Identifier Mismatch! The getGoGmt function returns a list where the genes are Entrez IDs (e.g., “5594”, “5595”). These will not match the Gene Symbols in our myComplexes list (e.g., “POLR2A”).

Solution: Convert Your Complex List Identifiers

The recommended approach is to convert your input complex identifiers to match the stable IDs from the annotation database. The AnnotationDbi::mapIds function is perfect for this.

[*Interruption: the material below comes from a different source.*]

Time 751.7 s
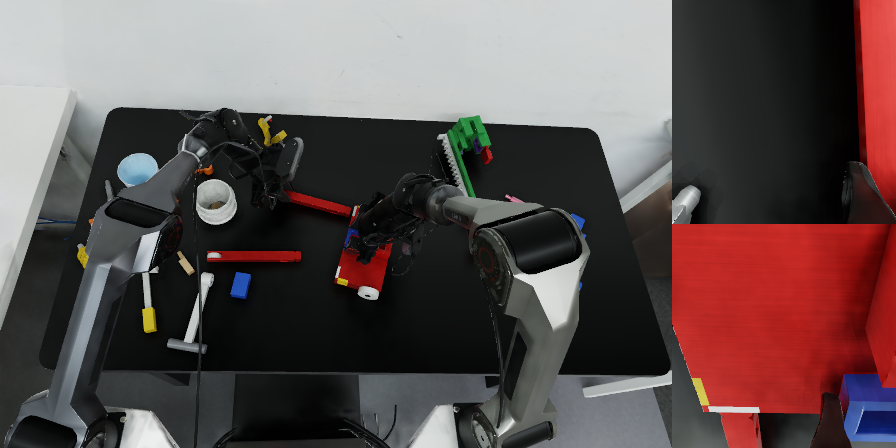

if (requireNamespace("org.Hs.eg.db", quietly = TRUE)) {
  # Get all unique symbols from our complex list
  allSymbols <- unique(unlist(myComplexes))

  # Map symbols to Entrez IDs, taking the first ID if multiple exist
  symbolToEntrez <- AnnotationDbi::mapIds(
      org.Hs.eg.db::org.Hs.eg.db,
      keys = allSymbols,
      keytype = "SYMBOL",
      column = "ENTREZID",
      multiVals = "first"
  )
  
  # Remove any symbols that could not be mapped
  symbolToEntrez <- symbolToEntrez[!is.na(symbolToEntrez)]

  # Now, create a new complex list with Entrez IDs
  myComplexesEntrez <- lapply(myComplexes, function(complex) {
    # Look up the Entrez ID for each symbol
    entrez_ids <- symbolToEntrez[complex]
    # Return only the successfully mapped IDs, removing any NAs
    unname(entrez_ids[!is.na(entrez_ids)])
  })

  # Inspect the result
  print(myComplexesEntrez)
}
#> 'select()' returned 1:1 mapping between keys and columns
#> $CPLX1
#> [1] "5430" "5431" "5432"
#> 
#> $CPLX2
#> [1] "983"  "891"  "9133"

Now, the myComplexesEntrez list is directly compatible with the goGmt generated from Bioconductor.

Method 4: From Reactome Pathways via Bioconductor

Similarly, the reactome.db package provides pathway annotations, which also use Entrez IDs.

if (requireNamespace("reactome.db", quietly = TRUE) && 
    requireNamespace("org.Hs.eg.db", quietly = TRUE) &&
    exists("myComplexesEntrez")) { # Check if conversion above succeeded
      
  reactomeGmt <- ComplexMap::getReactomeGmt(
      speciesDb = org.Hs.eg.db::org.Hs.eg.db,
      verbose = FALSE
  )

  # Inspect the identifiers
  if (length(reactomeGmt) > 0) {
    utils::head(reactomeGmt[[1]], 5)
  }
}
#> [1] "1"     "10019" "10112" "10125" "10125"

Identifier Mismatch! Like the GO example, reactome.db provides Entrez IDs.

Solution: The solution is the same as for Gene Ontology. You would use the myComplexesEntrez list that we created in the previous step, as its identifiers will match the identifiers in the reactomeGmt.